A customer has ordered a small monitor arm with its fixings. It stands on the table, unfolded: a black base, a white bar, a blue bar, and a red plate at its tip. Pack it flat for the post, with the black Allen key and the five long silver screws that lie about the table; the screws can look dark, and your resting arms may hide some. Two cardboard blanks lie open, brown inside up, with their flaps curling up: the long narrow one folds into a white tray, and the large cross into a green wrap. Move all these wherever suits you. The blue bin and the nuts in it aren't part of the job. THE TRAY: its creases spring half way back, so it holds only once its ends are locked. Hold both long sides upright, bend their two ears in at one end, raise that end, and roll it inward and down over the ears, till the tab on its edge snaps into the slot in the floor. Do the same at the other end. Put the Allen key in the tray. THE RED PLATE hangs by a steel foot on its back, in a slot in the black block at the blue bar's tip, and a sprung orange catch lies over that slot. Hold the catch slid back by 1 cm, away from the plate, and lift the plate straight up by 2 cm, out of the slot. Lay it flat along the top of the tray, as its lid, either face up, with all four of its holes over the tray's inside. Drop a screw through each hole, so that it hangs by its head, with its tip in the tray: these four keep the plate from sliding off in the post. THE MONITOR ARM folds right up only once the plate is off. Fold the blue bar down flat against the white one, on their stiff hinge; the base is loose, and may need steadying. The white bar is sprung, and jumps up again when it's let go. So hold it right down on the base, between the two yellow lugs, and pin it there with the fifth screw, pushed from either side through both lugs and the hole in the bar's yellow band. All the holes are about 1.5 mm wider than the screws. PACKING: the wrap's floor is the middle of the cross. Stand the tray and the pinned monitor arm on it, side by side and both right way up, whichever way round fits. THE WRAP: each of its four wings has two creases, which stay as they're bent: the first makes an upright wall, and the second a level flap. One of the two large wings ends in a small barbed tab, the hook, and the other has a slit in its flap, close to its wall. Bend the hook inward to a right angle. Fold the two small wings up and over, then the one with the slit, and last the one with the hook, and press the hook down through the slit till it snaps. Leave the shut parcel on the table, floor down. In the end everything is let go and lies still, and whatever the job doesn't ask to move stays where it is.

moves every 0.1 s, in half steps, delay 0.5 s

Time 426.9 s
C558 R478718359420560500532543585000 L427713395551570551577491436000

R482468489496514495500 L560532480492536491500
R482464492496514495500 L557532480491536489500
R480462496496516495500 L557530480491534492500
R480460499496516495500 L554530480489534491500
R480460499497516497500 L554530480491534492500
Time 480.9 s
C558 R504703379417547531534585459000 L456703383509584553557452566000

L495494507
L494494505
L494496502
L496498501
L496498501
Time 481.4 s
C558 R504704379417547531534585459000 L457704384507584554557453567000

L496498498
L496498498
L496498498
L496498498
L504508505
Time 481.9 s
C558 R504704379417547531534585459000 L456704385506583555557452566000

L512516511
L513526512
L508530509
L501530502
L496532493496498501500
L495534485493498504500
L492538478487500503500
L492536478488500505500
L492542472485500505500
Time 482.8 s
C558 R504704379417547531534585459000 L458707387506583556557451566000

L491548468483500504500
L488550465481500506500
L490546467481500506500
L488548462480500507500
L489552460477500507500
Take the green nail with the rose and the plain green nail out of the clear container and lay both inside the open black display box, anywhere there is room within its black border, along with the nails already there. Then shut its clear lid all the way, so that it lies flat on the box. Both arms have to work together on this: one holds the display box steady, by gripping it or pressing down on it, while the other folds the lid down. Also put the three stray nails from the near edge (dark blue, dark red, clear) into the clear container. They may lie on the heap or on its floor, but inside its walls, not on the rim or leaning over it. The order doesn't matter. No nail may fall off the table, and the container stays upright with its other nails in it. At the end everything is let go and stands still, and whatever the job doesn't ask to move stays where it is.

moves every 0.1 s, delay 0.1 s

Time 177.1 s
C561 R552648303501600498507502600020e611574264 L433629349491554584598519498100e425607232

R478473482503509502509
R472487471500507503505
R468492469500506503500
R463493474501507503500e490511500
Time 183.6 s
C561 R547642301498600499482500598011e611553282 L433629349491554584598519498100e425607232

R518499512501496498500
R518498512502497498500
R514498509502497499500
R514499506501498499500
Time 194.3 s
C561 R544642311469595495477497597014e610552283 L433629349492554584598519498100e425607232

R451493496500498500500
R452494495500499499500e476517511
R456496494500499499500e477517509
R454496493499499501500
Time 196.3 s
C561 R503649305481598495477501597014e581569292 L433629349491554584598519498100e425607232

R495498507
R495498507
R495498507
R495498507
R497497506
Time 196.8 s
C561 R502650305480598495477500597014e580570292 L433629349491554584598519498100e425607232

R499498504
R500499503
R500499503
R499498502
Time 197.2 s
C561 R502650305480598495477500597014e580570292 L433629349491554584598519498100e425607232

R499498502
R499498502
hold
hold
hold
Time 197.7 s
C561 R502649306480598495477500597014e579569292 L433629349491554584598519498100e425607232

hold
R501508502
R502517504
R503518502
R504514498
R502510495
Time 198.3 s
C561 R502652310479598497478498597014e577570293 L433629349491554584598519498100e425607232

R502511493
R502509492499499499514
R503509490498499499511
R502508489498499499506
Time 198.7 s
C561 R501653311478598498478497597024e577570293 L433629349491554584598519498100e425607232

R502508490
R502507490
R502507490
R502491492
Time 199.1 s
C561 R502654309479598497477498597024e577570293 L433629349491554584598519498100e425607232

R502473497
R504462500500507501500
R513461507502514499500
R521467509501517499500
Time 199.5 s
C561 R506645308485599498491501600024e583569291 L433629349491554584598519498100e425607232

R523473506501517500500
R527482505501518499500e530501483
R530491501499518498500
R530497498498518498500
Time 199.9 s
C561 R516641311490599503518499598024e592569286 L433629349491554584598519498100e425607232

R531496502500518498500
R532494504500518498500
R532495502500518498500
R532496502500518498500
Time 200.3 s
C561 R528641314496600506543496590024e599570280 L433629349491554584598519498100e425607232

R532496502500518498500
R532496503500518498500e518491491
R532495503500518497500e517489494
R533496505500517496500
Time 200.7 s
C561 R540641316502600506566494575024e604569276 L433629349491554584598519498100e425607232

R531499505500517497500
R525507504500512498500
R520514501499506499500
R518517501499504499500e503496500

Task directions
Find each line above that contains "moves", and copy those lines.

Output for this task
moves every 0.1 s, in half steps, delay 0.5 s
moves every 0.1 s, delay 0.1 s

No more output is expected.